- Died: 420
- Spouse: Emperor Mingyuan of Northern Wei (m. 415)

Posthumous name
- Empress Zhaoai 昭哀皇后 "the accomplished and lamentable empress"
- Father: Emperor Wenhuan of Qin

= Consort Yao =

Consort Yao (姚夫人, personal name unknown) (died 420), who was initially Princess Xiping (西平公主) of the Qiang-led Later Qin dynasty, posthumously honored as Empress Zhaoai (昭哀皇后, literally "the accomplished and lamentable empress"), was the wife of Emperor Mingyuan of the Xianbei-led Northern Wei dynasty (Tuoba Si).

==Biography==
Princess Xiping was the daughter of Yao Xing (Emperor Wenhuan of Later Qin). It is not known when exactly her marriage to the emperor of Northern Wei was negotiated, but they married in 415. When she arrived at the Northern Wei capital of Pingcheng (平城, in modern Datong, Shanxi), Emperor Mingyuan welcomed her with a great ceremony due an empress. However, Northern Wei customs dictated that only a candidate who was able to complete a golden statue with her own hands could become an empress, and Princess Xiping was unable to do so. She was therefore only made an imperial consort, not an empress, although within the palace she was treated as Emperor Mingyuan's wife and an empress. Later, Emperor Mingyuan offered to make her an empress, but she declined.

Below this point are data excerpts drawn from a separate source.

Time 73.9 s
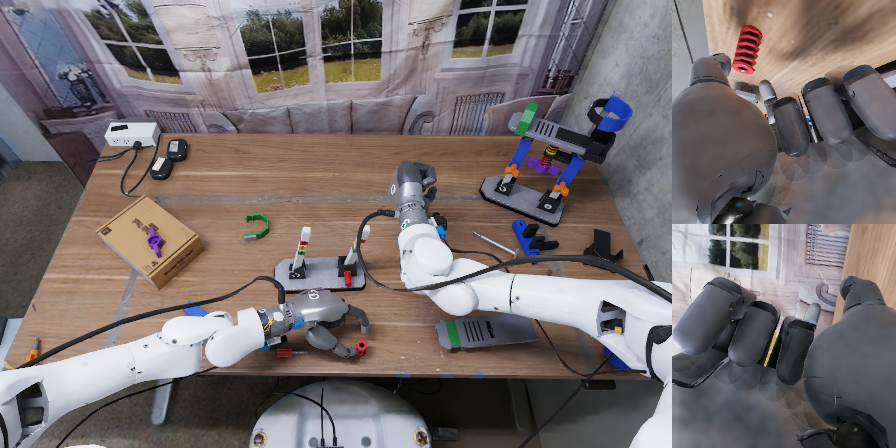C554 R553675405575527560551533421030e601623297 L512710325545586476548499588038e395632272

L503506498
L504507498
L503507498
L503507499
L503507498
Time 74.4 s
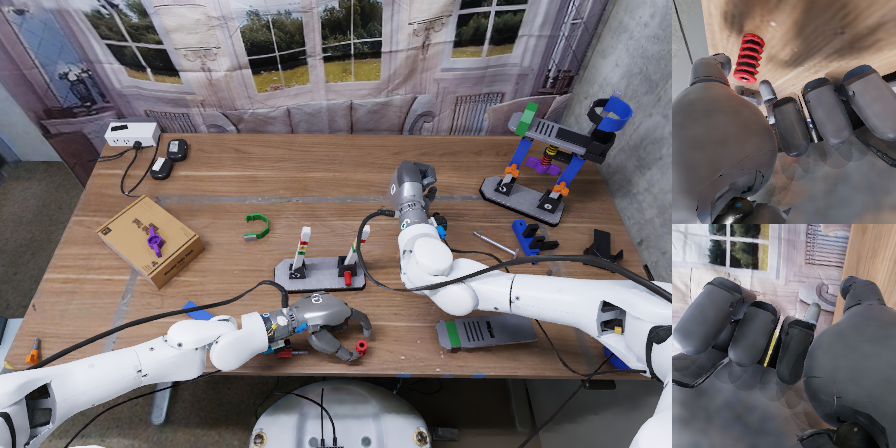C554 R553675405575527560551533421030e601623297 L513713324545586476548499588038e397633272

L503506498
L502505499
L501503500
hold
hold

In 416, as Later Qin came under attack by the Jin general, Liu Yu, Emperor Mingyuan considered dispatching troops to attack Liu Yu's flank, in order to save Later Qin (then ruled by Consort Yao's brother, Yao Hong), an idea that many of his officials supported based on the marital relationships and their nagging suspicions that Liu Yu intended to attack Northern Wei as well. But after advice from the official, Cui Hao, whose opinions Emperor Mingyuan respected, he called off the campaign, and except for minor skirmishes near the Yellow River, Liu Yu's campaign against Later Qin went unimpeded by Northern Wei forces, and Later Qin fell in 417. Emperor Mingyuan did then issue a decree that anyone who was able to rescue members of the Later Qin's imperial household and deliver them to Pingcheng would be greatly rewarded, and a number of Later Qin officials also surrendered their domains to Northern Wei.

In 420, Consort Yao died. Regretting that he had never made her empress, Emperor Mingyuan buried her with honors due an empress, including a burial with an empress' seal, and posthumously honored her as Empress Zhaoai.